As long as one looks at compliance by the letter and not by substance, it will never be accomplished. It is also important for funds to look at professional firms that can give this service without having an obligation to the company.

“A statutory audit happens at a very superficial level and will not serve the purpose. In fact, I have been talking to a few new funds and they like the idea of doing a health check periodically to avoid surprises” says Sathya.

If the founder is only focused on valuation, he will not be in a position to set up something compliant. It should get ingrained in his mind that compliance helps increase valuations. It is actually a fact.

If a company is ready for due diligence and completes it quickly, the story gets stronger in the mind of the investor. So, like I said earlier the culture of compliance needs to come from the top.

The need for due diligence

“I believe this is something everyone is missing. I have seen diligence for the sake of doing it and not with a good spirit. Diligence needs to cover many aspects and should be forward-looking as much as it is historical. If a person doing diligence cannot gauge the mindset of the management team, it does not serve any purpose. Unless we can have people go deep and put their experience on the line, diligence will be a futile exercise. We need senior people doing diligence and especially people who have been in the corporate world who can read such situations better,” says Sathya.
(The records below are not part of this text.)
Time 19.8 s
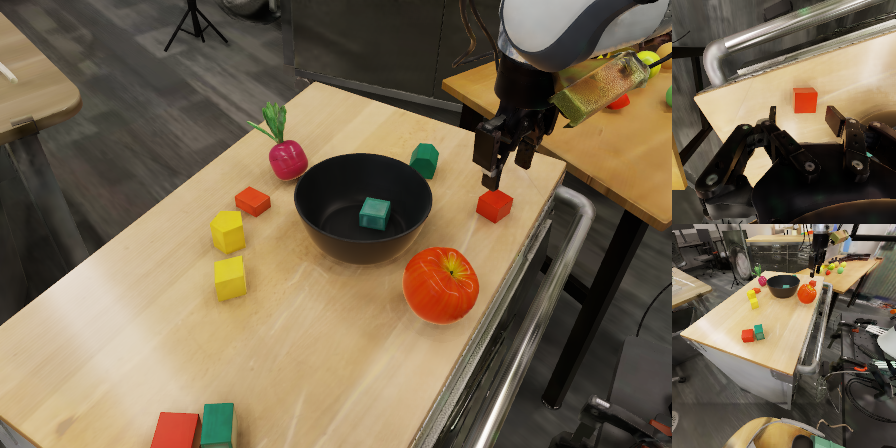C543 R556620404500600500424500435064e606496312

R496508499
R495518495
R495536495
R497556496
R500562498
The problem, however, is cost. The advice comes at a cost, and according to many senior experts, just advice again does not serve the purpose. Unless the advice comes with execution it is a waste of time for founders. It would be even better if there is skin in the game for the advisor.

Every founder holds on to equity and thinks it is precious. Having a good advisor on board in fact increases the value of the company and gives you a sounding board.

There will be rotten apples everywhere, but, that’s a chance a founder should be taking if she believes in the person.

Many times founders think they have conquered the world because they have got funded and that is just the start of all the problems. They will need these advisors to act as their shock absorbers. So, the right people giving the right kind of advice is extremely important.

According to PWC, the startup ecosystem in India has raised more than $10 billion in each of the three previous quarters. India has 100 Unicorns already and the list is only going to go up. One thing is true: the Indian startup ecosystem is going to be flush with funds.

Founders, please be compliant & funds do focus on due diligence.